Think of sepsis as a hidden danger. It claims about 350,000 lives in the U.S. each year and is responsible for nearly one-fifth of deaths worldwide. Yet, you won’t see it listed among the “leading causes of death.” That’s somewhat surprising.
Sepsis typically begins as something else—like infections in the lungs, skin, or urinary tract. These usually resolve on their own. However, when the body reacts excessively to an infection, damaging organs in the process, that’s when sepsis sets in.
One of the tricky parts about sepsis is that early symptoms can be quite vague. Many people might not even realize what’s happening until they deteriorate further.
“There’s not a typical presentation like a heart attack or stroke; it can be quite subtle,” explains Dr. Francis Castiller, a critical care physician at UNC Health, who specializes in treating sepsis in the ICU.
What is sepsis, and who gets it?
When we contract infections, it’s usually due to pathogens—typically viruses or bacteria—entering our bodies. Our immune systems respond by sending out cells to combat the invaders, and these cells release “inflammatory mediators” aimed at attacking the pathogens.
“Sometimes these inflammatory agents can become overly aggressive, leading to harm to our own organs,” Dr. Castiller notes.
Almost any infection, from a simple skin cut to COVID-19, can lead to sepsis. Frequently, it arises from infections in the lungs, urinary tract, skin, or gastrointestinal tract.
While anyone can develop sepsis, older adults (especially those over 65), individuals with weakened immune systems, and those with serious underlying conditions like diabetes or vascular disease are at increased risk. Infants under one year old are also more vulnerable.
If sepsis goes untreated or antibiotics fail, it can escalate to septic shock, characterized by critically low blood pressure and potential organ failure. The mortality risk from sepsis without shock is around 12 to 15 percent, but it skyrockets to as high as 45 percent with shock, according to Dr. Castiller.
Interestingly, sepsis isn’t something you “catch” in the hospital environment, yet one in three hospital deaths involves sepsis. It’s a common yet dangerous condition.
Treat sepsis quickly to improve chances of survival
Timely treatment is crucial for survival, but it can be tricky because awareness is low and symptoms can differ widely from person to person, Dr. Castiller explains.
“There’s no one specific symptom to point to,” he says. “If your loved one doesn’t seem quite right, whatever that might mean, it’s best to consult a healthcare provider quickly. Early detection makes a huge difference in managing sepsis.”
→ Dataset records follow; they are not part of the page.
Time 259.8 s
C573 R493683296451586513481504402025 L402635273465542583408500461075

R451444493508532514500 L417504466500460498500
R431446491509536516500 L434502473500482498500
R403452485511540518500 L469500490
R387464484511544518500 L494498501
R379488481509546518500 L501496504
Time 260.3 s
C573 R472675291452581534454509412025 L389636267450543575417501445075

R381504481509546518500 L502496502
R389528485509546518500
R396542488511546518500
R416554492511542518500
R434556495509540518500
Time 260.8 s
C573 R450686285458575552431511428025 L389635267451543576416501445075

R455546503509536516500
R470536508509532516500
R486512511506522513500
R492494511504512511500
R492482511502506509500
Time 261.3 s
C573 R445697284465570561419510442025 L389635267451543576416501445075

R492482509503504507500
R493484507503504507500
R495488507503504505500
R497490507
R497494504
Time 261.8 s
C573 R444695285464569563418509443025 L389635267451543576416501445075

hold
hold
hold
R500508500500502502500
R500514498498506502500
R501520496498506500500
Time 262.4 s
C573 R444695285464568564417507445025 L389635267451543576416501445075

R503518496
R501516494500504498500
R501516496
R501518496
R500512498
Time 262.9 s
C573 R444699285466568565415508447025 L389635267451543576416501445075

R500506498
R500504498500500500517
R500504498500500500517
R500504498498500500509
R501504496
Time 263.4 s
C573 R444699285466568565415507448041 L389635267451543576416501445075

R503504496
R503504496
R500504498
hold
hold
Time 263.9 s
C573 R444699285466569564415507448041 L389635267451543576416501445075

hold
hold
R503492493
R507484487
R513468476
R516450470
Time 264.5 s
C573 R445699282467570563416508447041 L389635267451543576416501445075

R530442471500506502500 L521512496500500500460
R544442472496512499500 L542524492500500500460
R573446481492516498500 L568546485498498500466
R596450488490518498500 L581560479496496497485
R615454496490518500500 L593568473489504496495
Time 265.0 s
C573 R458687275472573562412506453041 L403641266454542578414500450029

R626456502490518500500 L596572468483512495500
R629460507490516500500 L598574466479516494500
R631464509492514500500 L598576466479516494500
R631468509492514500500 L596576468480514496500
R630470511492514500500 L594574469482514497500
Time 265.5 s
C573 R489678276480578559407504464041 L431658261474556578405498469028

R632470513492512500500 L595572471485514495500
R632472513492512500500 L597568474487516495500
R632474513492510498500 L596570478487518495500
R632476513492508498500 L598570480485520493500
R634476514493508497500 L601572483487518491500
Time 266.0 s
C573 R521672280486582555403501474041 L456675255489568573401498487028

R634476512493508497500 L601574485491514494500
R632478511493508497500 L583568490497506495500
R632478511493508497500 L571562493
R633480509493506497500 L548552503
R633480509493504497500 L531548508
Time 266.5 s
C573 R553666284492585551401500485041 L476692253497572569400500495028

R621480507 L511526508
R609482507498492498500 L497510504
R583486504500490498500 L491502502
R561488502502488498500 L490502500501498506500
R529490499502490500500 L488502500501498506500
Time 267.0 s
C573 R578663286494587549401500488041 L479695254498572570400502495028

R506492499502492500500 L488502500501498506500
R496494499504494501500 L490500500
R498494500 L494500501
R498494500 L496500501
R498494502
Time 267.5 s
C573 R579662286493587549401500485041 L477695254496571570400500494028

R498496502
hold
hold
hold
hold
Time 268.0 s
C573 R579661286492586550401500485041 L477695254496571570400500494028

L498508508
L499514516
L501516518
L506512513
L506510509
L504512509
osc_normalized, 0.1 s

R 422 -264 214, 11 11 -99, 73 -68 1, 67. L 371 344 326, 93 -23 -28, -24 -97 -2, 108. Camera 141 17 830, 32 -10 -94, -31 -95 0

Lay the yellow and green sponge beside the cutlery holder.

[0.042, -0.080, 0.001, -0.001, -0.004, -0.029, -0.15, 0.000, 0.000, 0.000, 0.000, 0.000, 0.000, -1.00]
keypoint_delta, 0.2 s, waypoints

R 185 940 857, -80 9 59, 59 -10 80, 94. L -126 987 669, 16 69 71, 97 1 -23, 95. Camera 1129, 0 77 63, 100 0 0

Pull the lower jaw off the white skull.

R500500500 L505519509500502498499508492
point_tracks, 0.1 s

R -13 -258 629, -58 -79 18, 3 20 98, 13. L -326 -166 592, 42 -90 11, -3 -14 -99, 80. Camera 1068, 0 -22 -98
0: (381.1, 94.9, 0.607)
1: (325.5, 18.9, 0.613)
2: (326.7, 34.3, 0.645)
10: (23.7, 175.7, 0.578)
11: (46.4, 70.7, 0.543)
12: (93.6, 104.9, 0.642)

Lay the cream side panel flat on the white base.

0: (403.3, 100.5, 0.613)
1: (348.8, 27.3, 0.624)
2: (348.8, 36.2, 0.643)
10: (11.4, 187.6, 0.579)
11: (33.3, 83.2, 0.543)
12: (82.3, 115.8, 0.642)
For infants, the advice is similar: if your baby isn’t eating or sleeping normally, or appears lethargic, reach out to your pediatrician immediately.
Doctors should be alert to sepsis if two of the following three signs are present: low blood pressure, rapid breathing, and confusion, Dr. Castiller suggests.
Treatment typically involves administering antibiotics and IV fluids to help maintain organ function. Sometimes, multiple antibiotics are necessary.
If a loved one has an infection that’s not improving, don’t hesitate to ask their doctor or nurse about the possibility of sepsis.
Life after sepsis
Sepsis can leave lasting impacts on the body, even after the underlying infection resolves. Survivors may experience physical and mental effects, such as ongoing fatigue, sleep difficulties, anxiety, and depression.
Depending on the severity of the illness, certain organs might not function as they did before. For instance, a person who had sepsis due to a kidney infection could face ongoing kidney issues.
Fortunately, “for most individuals, the organ dysfunction is reversible,” Dr. Castiller states.
Many survivors find rehabilitation and physical therapy helpful. Those struggling with mental health issues related to sepsis, including post-traumatic stress disorder, may benefit from consulting a psychologist.
It’s vital for survivors to understand they’re at an elevated risk for experiencing sepsis again, according to Dr. Castiller.
“We need to continue raising awareness so sepsis can be recognized and treated early. That’s the most effective way to save lives,” he emphasizes.